Był jednak czas, gdy Titanic wzbudzał tak wielkie emocje, że sami odtwórcy głównych ról nie razili sobie z nieoczekiwaną sławą. Było też wiele wspaniałych momentów - o jednym z nich opowiedziała Kate Winslet.
Tak Kate Winslet żyła po Titanicu
W jednym z ostatnich wywiadów Kate Winslet wspomniała o najbardziej niezwykłym spotkaniu z fanem Titanica, jakiego doświadczyła.
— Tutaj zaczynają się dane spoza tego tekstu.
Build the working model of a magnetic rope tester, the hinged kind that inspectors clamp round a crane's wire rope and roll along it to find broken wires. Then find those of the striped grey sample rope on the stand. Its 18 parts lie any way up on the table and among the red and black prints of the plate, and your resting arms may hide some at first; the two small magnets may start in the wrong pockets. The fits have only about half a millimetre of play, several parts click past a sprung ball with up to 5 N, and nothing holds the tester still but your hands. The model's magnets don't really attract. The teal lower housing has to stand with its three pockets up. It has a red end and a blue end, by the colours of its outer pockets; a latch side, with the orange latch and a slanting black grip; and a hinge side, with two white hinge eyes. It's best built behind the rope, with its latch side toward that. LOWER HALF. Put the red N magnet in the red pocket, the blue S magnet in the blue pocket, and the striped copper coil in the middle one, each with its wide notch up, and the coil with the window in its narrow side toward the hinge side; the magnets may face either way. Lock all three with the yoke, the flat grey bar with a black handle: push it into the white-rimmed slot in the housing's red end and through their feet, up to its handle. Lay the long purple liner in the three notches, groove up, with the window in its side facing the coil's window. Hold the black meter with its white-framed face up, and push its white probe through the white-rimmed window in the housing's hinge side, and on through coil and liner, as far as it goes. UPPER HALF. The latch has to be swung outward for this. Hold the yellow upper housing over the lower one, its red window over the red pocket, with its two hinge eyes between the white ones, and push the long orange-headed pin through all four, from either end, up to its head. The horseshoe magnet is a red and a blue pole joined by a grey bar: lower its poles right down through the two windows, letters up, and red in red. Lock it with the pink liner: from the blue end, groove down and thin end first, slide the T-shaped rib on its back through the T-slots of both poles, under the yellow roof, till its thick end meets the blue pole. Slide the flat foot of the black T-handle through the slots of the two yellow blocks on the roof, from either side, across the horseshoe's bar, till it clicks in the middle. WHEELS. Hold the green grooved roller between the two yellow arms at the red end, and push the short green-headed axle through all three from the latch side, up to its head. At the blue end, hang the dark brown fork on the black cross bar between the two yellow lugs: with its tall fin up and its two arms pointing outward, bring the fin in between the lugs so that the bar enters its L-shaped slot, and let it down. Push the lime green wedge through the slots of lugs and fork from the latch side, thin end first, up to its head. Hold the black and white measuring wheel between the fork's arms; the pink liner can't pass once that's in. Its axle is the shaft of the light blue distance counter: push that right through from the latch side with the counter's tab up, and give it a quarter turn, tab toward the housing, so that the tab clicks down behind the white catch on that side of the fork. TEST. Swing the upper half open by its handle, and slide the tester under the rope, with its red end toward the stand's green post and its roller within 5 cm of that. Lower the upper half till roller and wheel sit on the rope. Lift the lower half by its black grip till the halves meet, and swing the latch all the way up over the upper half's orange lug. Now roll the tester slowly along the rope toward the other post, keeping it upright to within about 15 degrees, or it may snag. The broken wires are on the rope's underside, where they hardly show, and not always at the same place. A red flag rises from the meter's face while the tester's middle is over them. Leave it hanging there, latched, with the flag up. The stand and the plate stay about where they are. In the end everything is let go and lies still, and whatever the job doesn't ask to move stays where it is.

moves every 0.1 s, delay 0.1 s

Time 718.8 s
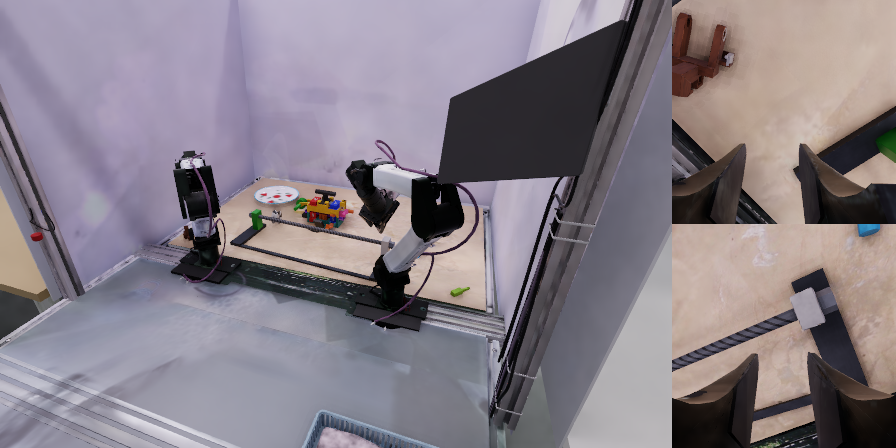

Titanic był wszędzie. Kilka lat po nim wyjechałam do Indii. Szłam u podnóża Himalajów, tylko ja z plecakiem na plecach, gdy podszedł do mnie mężczyzna z laską - musiał mieć 85 lat i był ślepy na jedno oko. Spojrzał na mnie i powiedział: "Ty - Titanic". Powiedziałam, że tak, a on położył dłoń na swoim sercu i powiedział: "Dziękuję". Rozpłakałam się. To naprawdę pomogło mi zrozumieć, ile ten film dał ludziom.
- powiedziała aktorka.
Jestem bardzo dumna z Titanica. Ale ten ogromny sukces oznaczał, że prowadziłam publiczne życie, na co nie byłam ani trochę przygotowana. Nagle ludzie na mnie patrzyli i mówili o mnie. Czytałam i słyszałam o sobie rzeczy, które nie były prawdą.
- dodała.
Titanic dał jednak Kate Winslet jeszcze jedną, wspaniałą rzecz - przyjaźń z Leonardo DiCaprio. Aktorzy przyjaźnią się niezmiennie od lat i nigdy nie szczędzą sobie wzajemnie ciepłych słów.